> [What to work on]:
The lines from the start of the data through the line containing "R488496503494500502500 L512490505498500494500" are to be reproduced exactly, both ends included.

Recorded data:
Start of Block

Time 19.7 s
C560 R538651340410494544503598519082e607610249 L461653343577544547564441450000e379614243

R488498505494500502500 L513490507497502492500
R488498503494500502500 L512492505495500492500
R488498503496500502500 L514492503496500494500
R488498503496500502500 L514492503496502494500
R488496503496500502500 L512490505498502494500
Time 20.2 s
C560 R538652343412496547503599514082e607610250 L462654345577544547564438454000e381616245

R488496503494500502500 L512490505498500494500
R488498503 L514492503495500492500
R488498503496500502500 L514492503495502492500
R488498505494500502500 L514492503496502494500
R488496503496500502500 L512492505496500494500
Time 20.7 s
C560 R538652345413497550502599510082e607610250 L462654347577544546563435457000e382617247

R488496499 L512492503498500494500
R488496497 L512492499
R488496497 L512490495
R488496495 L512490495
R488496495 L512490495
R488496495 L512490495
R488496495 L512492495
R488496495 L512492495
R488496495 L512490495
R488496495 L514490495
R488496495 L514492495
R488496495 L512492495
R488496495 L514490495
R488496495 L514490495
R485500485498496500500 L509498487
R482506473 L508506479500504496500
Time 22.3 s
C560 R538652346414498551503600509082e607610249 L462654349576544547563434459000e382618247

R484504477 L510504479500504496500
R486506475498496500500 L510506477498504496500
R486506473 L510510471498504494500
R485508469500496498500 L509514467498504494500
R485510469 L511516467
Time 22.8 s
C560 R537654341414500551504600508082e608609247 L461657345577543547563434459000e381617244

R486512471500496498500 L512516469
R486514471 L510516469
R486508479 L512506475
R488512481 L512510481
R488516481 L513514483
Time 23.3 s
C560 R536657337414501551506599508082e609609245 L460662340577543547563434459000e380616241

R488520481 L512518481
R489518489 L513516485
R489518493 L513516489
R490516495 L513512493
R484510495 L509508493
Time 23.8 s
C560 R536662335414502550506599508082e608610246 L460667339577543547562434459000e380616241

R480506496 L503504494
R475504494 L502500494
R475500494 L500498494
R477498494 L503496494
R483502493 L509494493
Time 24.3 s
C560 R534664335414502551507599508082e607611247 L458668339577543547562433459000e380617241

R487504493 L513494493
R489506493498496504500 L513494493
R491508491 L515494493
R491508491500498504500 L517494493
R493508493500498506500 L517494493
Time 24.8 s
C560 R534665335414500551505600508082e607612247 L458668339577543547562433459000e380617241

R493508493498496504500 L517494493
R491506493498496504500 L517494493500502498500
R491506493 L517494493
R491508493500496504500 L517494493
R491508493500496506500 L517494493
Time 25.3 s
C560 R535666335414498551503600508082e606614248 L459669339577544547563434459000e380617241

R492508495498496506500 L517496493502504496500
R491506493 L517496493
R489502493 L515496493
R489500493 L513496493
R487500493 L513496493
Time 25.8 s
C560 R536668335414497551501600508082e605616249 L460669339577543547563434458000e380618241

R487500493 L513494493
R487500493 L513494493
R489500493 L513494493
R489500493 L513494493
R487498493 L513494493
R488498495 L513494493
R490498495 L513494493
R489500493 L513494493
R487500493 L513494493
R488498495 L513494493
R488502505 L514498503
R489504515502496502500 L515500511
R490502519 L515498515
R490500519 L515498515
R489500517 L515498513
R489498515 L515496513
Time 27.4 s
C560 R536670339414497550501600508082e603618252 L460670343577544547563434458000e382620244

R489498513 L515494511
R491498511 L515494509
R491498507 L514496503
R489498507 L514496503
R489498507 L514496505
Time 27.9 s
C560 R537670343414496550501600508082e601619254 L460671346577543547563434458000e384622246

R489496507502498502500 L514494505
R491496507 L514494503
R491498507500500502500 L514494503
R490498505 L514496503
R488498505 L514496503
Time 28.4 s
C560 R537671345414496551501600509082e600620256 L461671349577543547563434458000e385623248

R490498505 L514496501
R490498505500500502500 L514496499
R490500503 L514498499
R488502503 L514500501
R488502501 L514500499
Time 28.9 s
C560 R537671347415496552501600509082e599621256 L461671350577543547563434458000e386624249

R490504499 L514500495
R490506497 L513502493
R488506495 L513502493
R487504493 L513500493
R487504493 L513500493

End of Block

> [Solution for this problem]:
Time 19.7 s
C560 R538651340410494544503598519082e607610249 L461653343577544547564441450000e379614243

R488498505494500502500 L513490507497502492500
R488498503494500502500 L512492505495500492500
R488498503496500502500 L514492503496500494500
R488498503496500502500 L514492503496502494500
R488496503496500502500 L512490505498502494500
Time 20.2 s
C560 R538652343412496547503599514082e607610250 L462654345577544547564438454000e381616245

R488496503494500502500 L512490505498500494500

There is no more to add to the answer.